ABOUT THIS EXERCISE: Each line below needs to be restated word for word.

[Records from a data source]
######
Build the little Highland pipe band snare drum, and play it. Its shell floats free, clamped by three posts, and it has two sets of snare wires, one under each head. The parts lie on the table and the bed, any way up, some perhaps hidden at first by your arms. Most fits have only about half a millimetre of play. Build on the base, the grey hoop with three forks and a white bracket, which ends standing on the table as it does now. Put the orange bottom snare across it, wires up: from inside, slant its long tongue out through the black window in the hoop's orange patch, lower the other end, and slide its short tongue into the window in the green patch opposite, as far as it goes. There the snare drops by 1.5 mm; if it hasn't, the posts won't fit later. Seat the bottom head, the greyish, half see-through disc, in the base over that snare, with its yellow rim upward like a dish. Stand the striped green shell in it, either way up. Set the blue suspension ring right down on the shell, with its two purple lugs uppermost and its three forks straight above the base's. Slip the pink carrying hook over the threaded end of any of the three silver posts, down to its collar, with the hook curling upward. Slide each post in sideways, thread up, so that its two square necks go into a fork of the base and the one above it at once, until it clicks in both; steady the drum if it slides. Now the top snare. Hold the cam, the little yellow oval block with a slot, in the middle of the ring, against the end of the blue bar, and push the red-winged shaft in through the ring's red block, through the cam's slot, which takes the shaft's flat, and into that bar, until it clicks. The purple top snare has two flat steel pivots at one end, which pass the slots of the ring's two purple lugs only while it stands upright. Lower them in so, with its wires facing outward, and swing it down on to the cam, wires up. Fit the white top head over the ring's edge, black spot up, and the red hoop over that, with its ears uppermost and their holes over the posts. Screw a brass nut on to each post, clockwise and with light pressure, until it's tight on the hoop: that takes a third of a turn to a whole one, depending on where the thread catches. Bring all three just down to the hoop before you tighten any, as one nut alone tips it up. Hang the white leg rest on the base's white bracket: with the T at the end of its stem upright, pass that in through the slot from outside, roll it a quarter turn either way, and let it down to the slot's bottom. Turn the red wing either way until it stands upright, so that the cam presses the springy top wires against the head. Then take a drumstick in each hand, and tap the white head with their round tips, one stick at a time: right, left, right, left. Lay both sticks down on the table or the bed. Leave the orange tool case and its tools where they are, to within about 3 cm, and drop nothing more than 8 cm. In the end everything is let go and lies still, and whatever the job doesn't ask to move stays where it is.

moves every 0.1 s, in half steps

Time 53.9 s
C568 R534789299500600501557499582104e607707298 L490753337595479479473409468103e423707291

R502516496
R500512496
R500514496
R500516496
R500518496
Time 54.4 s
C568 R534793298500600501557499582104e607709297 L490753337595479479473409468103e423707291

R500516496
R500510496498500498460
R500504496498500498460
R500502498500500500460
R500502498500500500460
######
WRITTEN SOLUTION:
Build the little Highland pipe band snare drum, and play it. Its shell floats free, clamped by three posts, and it has two sets of snare wires, one under each head. The parts lie on the table and the bed, any way up, some perhaps hidden at first by your arms. Most fits have only about half a millimetre of play. Build on the base, the grey hoop with three forks and a white bracket, which ends standing on the table as it does now. Put the orange bottom snare across it, wires up: from inside, slant its long tongue out through the black window in the hoop's orange patch, lower the other end, and slide its short tongue into the window in the green patch opposite, as far as it goes. There the snare drops by 1.5 mm; if it hasn't, the posts won't fit later. Seat the bottom head, the greyish, half see-through disc, in the base over that snare, with its yellow rim upward like a dish. Stand the striped green shell in it, either way up. Set the blue suspension ring right down on the shell, with its two purple lugs uppermost and its three forks straight above the base's. Slip the pink carrying hook over the threaded end of any of the three silver posts, down to its collar, with the hook curling upward. Slide each post in sideways, thread up, so that its two square necks go into a fork of the base and the one above it at once, until it clicks in both; steady the drum if it slides. Now the top snare. Hold the cam, the little yellow oval block with a slot, in the middle of the ring, against the end of the blue bar, and push the red-winged shaft in through the ring's red block, through the cam's slot, which takes the shaft's flat, and into that bar, until it clicks. The purple top snare has two flat steel pivots at one end, which pass the slots of the ring's two purple lugs only while it stands upright. Lower them in so, with its wires facing outward, and swing it down on to the cam, wires up. Fit the white top head over the ring's edge, black spot up, and the red hoop over that, with its ears uppermost and their holes over the posts. Screw a brass nut on to each post, clockwise and with light pressure, until it's tight on the hoop: that takes a third of a turn to a whole one, depending on where the thread catches. Bring all three just down to the hoop before you tighten any, as one nut alone tips it up. Hang the white leg rest on the base's white bracket: with the T at the end of its stem upright, pass that in through the slot from outside, roll it a quarter turn either way, and let it down to the slot's bottom. Turn the red wing either way until it stands upright, so that the cam presses the springy top wires against the head. Then take a drumstick in each hand, and tap the white head with their round tips, one stick at a time: right, left, right, left. Lay both sticks down on the table or the bed. Leave the orange tool case and its tools where they are, to within about 3 cm, and drop nothing more than 8 cm. In the end everything is let go and lies still, and whatever the job doesn't ask to move stays where it is.

moves every 0.1 s, in half steps

Time 53.9 s
C568 R534789299500600501557499582104e607707298 L490753337595479479473409468103e423707291

R502516496
R500512496
R500514496
R500516496
R500518496
Time 54.4 s
C568 R534793298500600501557499582104e607709297 L490753337595479479473409468103e423707291

R500516496
R500510496498500498460
R500504496498500498460
R500502498500500500460
R500502498500500500460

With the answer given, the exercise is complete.